At first Felix Kowalski was civil in his offers to take their wet coats and make them comfortable, but beneath the words Kathy soon began to feel the same bristling antagonism that had surprised her in his mother. His references to the meagre facilities of his father’s shop were scornful, and soon this bitter edge to his voice hardened into a constrained anger. He had, it seemed, a number of things to complain about, and it wasn’t long before he began to air them.

‘Yes, I work at the Polytechnic, for what it’s worth these days. Although it’s difficult to see the point sometimes when a lecturer with seven years’ fulltime study and a PhD behind him is paid little more than an eighteen-year-old police constable on his first day on the beat.’

He glared at Kathy, as if challenging her to provoke him further. His eyes, disconcertingly, didn’t quite look in the same direction, so that it was difficult to be sure whether the intensity of his stare was due to aggression or an attempt to focus. He was about forty. Damp black hair was pushed back from his forehead, his face puffy and flushed. She thought she caught the sweet smell of whisky on his breath.

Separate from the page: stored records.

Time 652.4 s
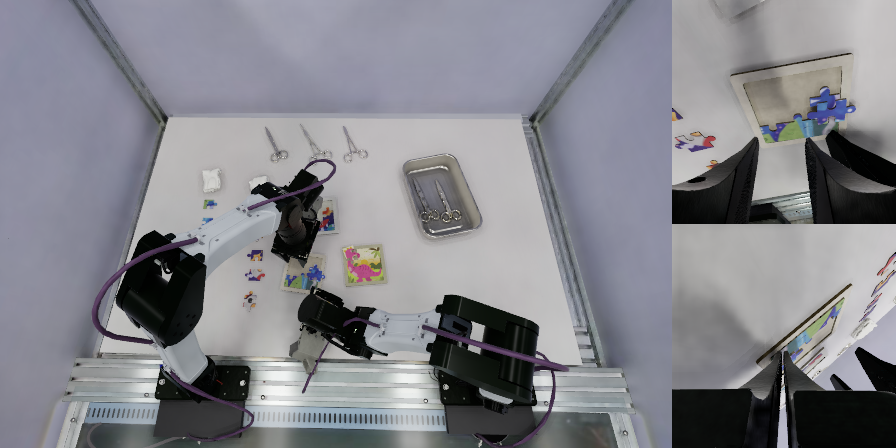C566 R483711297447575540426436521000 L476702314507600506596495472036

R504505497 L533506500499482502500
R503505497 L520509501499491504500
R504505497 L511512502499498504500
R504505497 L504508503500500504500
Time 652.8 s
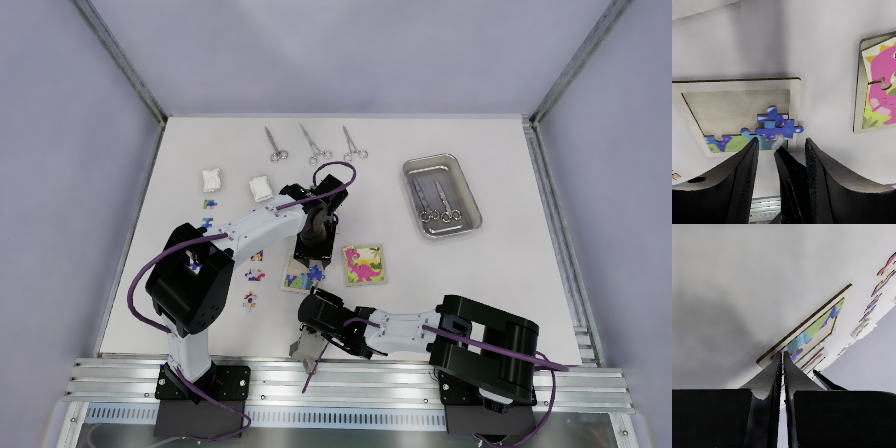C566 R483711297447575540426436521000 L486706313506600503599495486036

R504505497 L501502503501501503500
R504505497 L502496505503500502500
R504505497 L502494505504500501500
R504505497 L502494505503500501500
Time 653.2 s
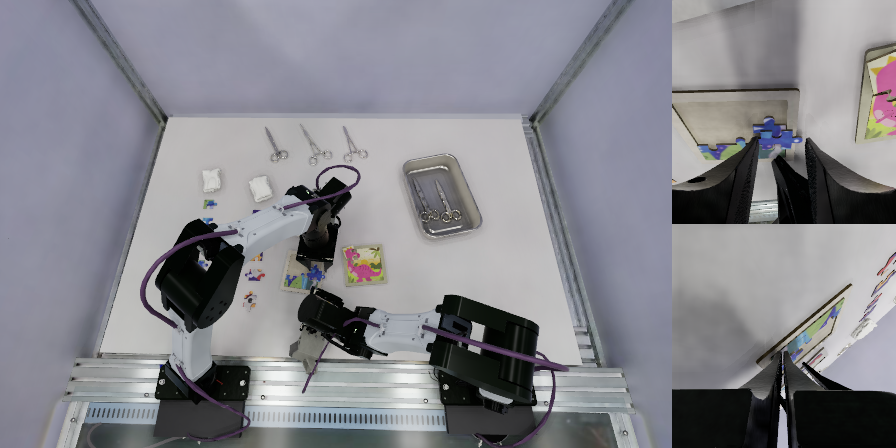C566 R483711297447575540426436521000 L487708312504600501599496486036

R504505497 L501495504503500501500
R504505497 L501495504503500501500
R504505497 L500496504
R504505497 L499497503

‘Do you work in the same field as your father did when he was a professor?’

His lips pursed and he twitched his head back and forward in a gesture that might have been meant to indicate scorn.

‘Yes, I rather thought it might come round to that. My father isn’t well, you know. It’s a pity you found it necessary to bother him the way you did this morning. He found it very stressful.’

‘Really? That wasn’t the impression we got. He seemed quite happy to help us.’

‘And I resent you raking up things from his past that have nothing whatsoever to do with the case you’re supposed to be solving. Your approach just seems to be to charge in and stir up the mud and then grab at whatever comes up. Hardly scientific method, I should have thought.’